In a natural environment, certain statistical regularities between perceptual variables hold. Organisms have evolved to exploit these regularities, and they should be preserved in the laboratory, instead of being distorted by rigorous control. The fact that cumulative area commonly covaries with number is not a bug, but a feature of the environment. In accordance with Brunswik (1955), we argue for the necessity of a design that is representative of the environment and, instead of interfering with this environment, strives to retain its causal texture in stimuli that are used in the laboratory (see Dhami, Hertwig, & Hoffrage, 2004, for an extensive elaboration of this “representative design” concept). However, rigorous stimulus control is reasonable to use in investigations aimed to discover whether infants or animals can discriminate between numerical and nonnumerical stimulus dimensions, or have any concept of numerosity at all (Feigenson et al., 2004).

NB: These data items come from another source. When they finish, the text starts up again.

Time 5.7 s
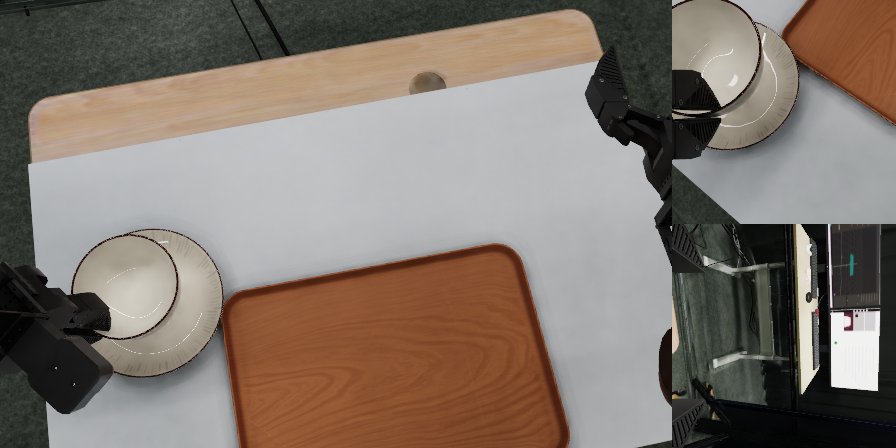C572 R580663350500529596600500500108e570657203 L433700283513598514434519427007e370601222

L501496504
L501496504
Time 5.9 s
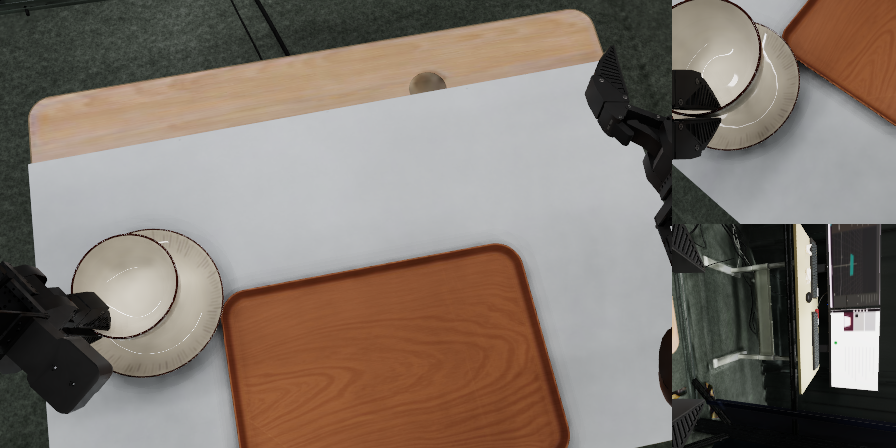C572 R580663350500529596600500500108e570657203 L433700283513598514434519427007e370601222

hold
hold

Thus, stimulus control may be necessary when asking the existence research question “Can they do this?,” but could be counterproductive in measuring proficiency in the ability: “How well does individual X perform at this?”
To summarize, results from the experiments provide support for the idea that attentional processes can account for congruency effects in dot-comparison tasks. There are also two further implications from our findings. First, even though it is commendable that researchers want to control strictly for possible confounds in dot-comparison tasks, it is important to note that when such controls are made in an extreme way, they most likely coincidently contaminate the tasks, leaving them less valid measures of ANS acuity. Second, although much more research is needed before the debate is settled, congruency effects per se cannot be taken as evidence that humans lack a dedicated system for extracting numerosity from a visual scene.